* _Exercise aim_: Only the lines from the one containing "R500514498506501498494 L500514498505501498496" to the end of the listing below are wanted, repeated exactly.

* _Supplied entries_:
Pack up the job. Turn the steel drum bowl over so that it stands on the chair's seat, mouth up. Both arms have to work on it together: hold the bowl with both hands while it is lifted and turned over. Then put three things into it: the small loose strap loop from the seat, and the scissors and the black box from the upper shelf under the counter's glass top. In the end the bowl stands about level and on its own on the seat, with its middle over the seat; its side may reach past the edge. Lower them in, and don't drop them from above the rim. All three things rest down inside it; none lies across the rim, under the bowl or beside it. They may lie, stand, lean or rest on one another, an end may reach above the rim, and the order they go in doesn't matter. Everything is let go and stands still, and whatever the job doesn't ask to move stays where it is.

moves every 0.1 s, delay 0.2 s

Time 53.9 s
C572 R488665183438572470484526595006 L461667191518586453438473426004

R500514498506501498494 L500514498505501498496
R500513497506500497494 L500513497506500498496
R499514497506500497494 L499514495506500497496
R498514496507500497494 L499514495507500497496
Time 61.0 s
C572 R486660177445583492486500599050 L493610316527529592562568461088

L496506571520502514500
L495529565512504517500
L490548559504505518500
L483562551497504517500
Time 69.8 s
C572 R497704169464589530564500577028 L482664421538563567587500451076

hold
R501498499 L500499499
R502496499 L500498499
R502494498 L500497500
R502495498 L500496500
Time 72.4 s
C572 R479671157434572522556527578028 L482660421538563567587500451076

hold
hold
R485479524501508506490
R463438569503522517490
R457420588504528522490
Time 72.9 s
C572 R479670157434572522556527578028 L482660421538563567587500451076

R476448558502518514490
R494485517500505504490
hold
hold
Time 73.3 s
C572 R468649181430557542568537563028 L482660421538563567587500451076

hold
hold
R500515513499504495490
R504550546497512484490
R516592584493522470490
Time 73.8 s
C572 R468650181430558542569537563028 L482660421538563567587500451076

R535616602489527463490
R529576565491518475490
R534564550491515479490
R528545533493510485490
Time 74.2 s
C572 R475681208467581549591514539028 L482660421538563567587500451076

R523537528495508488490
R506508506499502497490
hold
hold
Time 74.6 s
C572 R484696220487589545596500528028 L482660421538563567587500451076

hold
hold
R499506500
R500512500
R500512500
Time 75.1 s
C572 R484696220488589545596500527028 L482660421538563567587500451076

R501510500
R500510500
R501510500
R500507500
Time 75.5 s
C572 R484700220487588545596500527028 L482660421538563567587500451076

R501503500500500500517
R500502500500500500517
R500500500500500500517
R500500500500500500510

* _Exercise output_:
R500514498506501498494 L500514498505501498496
R500513497506500497494 L500513497506500498496
R499514497506500497494 L499514495506500497496
R498514496507500497494 L499514495507500497496
Time 61.0 s
C572 R486660177445583492486500599050 L493610316527529592562568461088

L496506571520502514500
L495529565512504517500
L490548559504505518500
L483562551497504517500
Time 69.8 s
C572 R497704169464589530564500577028 L482664421538563567587500451076

hold
R501498499 L500499499
R502496499 L500498499
R502494498 L500497500
R502495498 L500496500
Time 72.4 s
C572 R479671157434572522556527578028 L482660421538563567587500451076

hold
hold
R485479524501508506490
R463438569503522517490
R457420588504528522490
Time 72.9 s
C572 R479670157434572522556527578028 L482660421538563567587500451076

R476448558502518514490
R494485517500505504490
hold
hold
Time 73.3 s
C572 R468649181430557542568537563028 L482660421538563567587500451076

hold
hold
R500515513499504495490
R504550546497512484490
R516592584493522470490
Time 73.8 s
C572 R468650181430558542569537563028 L482660421538563567587500451076

R535616602489527463490
R529576565491518475490
R534564550491515479490
R528545533493510485490
Time 74.2 s
C572 R475681208467581549591514539028 L482660421538563567587500451076

R523537528495508488490
R506508506499502497490
hold
hold
Time 74.6 s
C572 R484696220487589545596500528028 L482660421538563567587500451076

hold
hold
R499506500
R500512500
R500512500
Time 75.1 s
C572 R484696220488589545596500527028 L482660421538563567587500451076

R501510500
R500510500
R501510500
R500507500
Time 75.5 s
C572 R484700220487588545596500527028 L482660421538563567587500451076

R501503500500500500517
R500502500500500500517
R500500500500500500517
R500500500500500500510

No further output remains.